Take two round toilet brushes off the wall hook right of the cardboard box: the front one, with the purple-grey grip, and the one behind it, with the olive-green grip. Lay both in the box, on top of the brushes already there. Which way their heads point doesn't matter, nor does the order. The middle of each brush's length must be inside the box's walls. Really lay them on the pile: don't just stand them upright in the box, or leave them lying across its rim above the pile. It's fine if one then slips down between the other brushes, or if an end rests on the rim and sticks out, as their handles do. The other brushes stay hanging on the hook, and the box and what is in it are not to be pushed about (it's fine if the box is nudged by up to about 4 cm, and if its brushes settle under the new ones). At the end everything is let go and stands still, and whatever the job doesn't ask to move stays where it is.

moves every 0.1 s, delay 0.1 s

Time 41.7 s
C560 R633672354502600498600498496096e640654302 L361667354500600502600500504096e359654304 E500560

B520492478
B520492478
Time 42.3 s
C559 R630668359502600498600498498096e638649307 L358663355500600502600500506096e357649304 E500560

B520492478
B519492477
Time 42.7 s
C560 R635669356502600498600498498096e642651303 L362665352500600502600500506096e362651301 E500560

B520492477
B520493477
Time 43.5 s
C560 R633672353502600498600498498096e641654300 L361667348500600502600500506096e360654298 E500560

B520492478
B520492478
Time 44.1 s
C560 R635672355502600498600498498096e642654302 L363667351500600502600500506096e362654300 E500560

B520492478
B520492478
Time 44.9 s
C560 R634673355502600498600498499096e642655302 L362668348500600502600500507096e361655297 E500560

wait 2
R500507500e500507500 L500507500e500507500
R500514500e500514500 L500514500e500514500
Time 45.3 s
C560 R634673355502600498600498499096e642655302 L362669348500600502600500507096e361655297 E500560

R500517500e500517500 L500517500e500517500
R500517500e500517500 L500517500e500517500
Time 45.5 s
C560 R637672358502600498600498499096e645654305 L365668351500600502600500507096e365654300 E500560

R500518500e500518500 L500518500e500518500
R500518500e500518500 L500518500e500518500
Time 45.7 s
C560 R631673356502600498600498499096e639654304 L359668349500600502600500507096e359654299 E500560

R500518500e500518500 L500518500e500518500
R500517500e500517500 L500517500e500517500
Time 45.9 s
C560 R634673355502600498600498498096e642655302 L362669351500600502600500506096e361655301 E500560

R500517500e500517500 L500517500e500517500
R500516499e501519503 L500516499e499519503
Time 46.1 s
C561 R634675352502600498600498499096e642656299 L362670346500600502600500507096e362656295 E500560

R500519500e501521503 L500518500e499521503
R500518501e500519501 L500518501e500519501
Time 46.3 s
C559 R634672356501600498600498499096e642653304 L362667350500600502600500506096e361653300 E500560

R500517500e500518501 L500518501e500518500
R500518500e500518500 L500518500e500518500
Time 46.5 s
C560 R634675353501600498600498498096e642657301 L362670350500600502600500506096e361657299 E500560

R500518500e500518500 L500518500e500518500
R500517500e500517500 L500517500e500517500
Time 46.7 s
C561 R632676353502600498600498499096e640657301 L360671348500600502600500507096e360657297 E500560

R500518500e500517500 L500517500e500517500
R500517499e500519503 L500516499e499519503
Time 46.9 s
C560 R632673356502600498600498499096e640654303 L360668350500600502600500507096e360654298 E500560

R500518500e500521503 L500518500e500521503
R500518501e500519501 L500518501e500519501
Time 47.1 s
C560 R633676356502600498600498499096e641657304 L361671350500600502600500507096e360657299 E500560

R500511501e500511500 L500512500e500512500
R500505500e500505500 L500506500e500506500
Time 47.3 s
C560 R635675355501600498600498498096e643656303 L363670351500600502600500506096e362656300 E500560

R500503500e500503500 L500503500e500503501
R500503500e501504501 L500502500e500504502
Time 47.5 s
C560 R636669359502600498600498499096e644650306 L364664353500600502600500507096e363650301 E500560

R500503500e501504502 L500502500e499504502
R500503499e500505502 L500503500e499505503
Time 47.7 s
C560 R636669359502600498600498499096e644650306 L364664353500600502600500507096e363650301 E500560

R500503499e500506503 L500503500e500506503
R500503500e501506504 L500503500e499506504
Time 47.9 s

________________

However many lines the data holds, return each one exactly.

Take two round toilet brushes off the wall hook right of the cardboard box: the front one, with the purple-grey grip, and the one behind it, with the olive-green grip. Lay both in the box, on top of the brushes already there. Which way their heads point doesn't matter, nor does the order. The middle of each brush's length must be inside the box's walls. Really lay them on the pile: don't just stand them upright in the box, or leave them lying across its rim above the pile. It's fine if one then slips down between the other brushes, or if an end rests on the rim and sticks out, as their handles do. The other brushes stay hanging on the hook, and the box and what is in it are not to be pushed about (it's fine if the box is nudged by up to about 4 cm, and if its brushes settle under the new ones). At the end everything is let go and stands still, and whatever the job doesn't ask to move stays where it is.

moves every 0.1 s, delay 0.1 s

Time 41.7 s
C560 R633672354502600498600498496096e640654302 L361667354500600502600500504096e359654304 E500560

B520492478
B520492478
Time 42.3 s
C559 R630668359502600498600498498096e638649307 L358663355500600502600500506096e357649304 E500560

B520492478
B519492477
Time 42.7 s
C560 R635669356502600498600498498096e642651303 L362665352500600502600500506096e362651301 E500560

B520492477
B520493477
Time 43.5 s
C560 R633672353502600498600498498096e641654300 L361667348500600502600500506096e360654298 E500560

B520492478
B520492478
Time 44.1 s
C560 R635672355502600498600498498096e642654302 L363667351500600502600500506096e362654300 E500560

B520492478
B520492478
Time 44.9 s
C560 R634673355502600498600498499096e642655302 L362668348500600502600500507096e361655297 E500560

wait 2
R500507500e500507500 L500507500e500507500
R500514500e500514500 L500514500e500514500
Time 45.3 s
C560 R634673355502600498600498499096e642655302 L362669348500600502600500507096e361655297 E500560

R500517500e500517500 L500517500e500517500
R500517500e500517500 L500517500e500517500
Time 45.5 s
C560 R637672358502600498600498499096e645654305 L365668351500600502600500507096e365654300 E500560

R500518500e500518500 L500518500e500518500
R500518500e500518500 L500518500e500518500
Time 45.7 s
C560 R631673356502600498600498499096e639654304 L359668349500600502600500507096e359654299 E500560

R500518500e500518500 L500518500e500518500
R500517500e500517500 L500517500e500517500
Time 45.9 s
C560 R634673355502600498600498498096e642655302 L362669351500600502600500506096e361655301 E500560

R500517500e500517500 L500517500e500517500
R500516499e501519503 L500516499e499519503
Time 46.1 s
C561 R634675352502600498600498499096e642656299 L362670346500600502600500507096e362656295 E500560

R500519500e501521503 L500518500e499521503
R500518501e500519501 L500518501e500519501
Time 46.3 s
C559 R634672356501600498600498499096e642653304 L362667350500600502600500506096e361653300 E500560

R500517500e500518501 L500518501e500518500
R500518500e500518500 L500518500e500518500
Time 46.5 s
C560 R634675353501600498600498498096e642657301 L362670350500600502600500506096e361657299 E500560

R500518500e500518500 L500518500e500518500
R500517500e500517500 L500517500e500517500
Time 46.7 s
C561 R632676353502600498600498499096e640657301 L360671348500600502600500507096e360657297 E500560

R500518500e500517500 L500517500e500517500
R500517499e500519503 L500516499e499519503
Time 46.9 s
C560 R632673356502600498600498499096e640654303 L360668350500600502600500507096e360654298 E500560

R500518500e500521503 L500518500e500521503
R500518501e500519501 L500518501e500519501
Time 47.1 s
C560 R633676356502600498600498499096e641657304 L361671350500600502600500507096e360657299 E500560

R500511501e500511500 L500512500e500512500
R500505500e500505500 L500506500e500506500
Time 47.3 s
C560 R635675355501600498600498498096e643656303 L363670351500600502600500506096e362656300 E500560

R500503500e500503500 L500503500e500503501
R500503500e501504501 L500502500e500504502
Time 47.5 s
C560 R636669359502600498600498499096e644650306 L364664353500600502600500507096e363650301 E500560

R500503500e501504502 L500502500e499504502
R500503499e500505502 L500503500e499505503
Time 47.7 s
C560 R636669359502600498600498499096e644650306 L364664353500600502600500507096e363650301 E500560

R500503499e500506503 L500503500e500506503
R500503500e501506504 L500503500e499506504
Time 47.9 s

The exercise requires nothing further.